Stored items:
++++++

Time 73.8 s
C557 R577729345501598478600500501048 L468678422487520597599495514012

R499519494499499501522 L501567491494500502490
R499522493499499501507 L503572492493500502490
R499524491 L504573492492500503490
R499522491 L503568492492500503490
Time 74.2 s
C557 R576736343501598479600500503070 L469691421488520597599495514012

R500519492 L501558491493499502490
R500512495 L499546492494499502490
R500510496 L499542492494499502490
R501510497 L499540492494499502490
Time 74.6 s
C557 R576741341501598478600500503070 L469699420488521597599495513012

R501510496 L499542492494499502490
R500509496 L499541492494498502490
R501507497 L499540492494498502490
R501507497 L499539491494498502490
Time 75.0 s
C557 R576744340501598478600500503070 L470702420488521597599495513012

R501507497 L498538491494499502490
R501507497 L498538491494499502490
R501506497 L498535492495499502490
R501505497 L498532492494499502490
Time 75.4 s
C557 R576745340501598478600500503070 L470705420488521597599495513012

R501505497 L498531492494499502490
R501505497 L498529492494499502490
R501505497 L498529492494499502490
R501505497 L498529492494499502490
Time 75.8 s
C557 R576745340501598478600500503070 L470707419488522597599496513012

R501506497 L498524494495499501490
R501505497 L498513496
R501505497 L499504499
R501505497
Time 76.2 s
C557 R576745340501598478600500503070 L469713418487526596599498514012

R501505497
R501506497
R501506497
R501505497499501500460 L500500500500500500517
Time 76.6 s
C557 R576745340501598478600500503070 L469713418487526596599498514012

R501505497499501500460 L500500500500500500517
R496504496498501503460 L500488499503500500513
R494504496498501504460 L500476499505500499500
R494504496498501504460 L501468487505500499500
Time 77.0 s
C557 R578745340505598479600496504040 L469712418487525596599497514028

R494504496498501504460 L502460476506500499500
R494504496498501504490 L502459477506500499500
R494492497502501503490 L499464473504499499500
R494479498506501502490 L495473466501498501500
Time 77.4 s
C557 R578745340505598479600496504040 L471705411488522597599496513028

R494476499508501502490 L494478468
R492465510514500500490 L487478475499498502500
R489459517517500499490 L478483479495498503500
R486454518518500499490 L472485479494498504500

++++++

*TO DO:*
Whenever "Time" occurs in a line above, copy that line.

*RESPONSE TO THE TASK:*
Time 73.8 s
Time 74.2 s
Time 74.6 s
Time 75.0 s
Time 75.4 s
Time 75.8 s
Time 76.2 s
Time 76.6 s
Time 77.0 s
Time 77.4 s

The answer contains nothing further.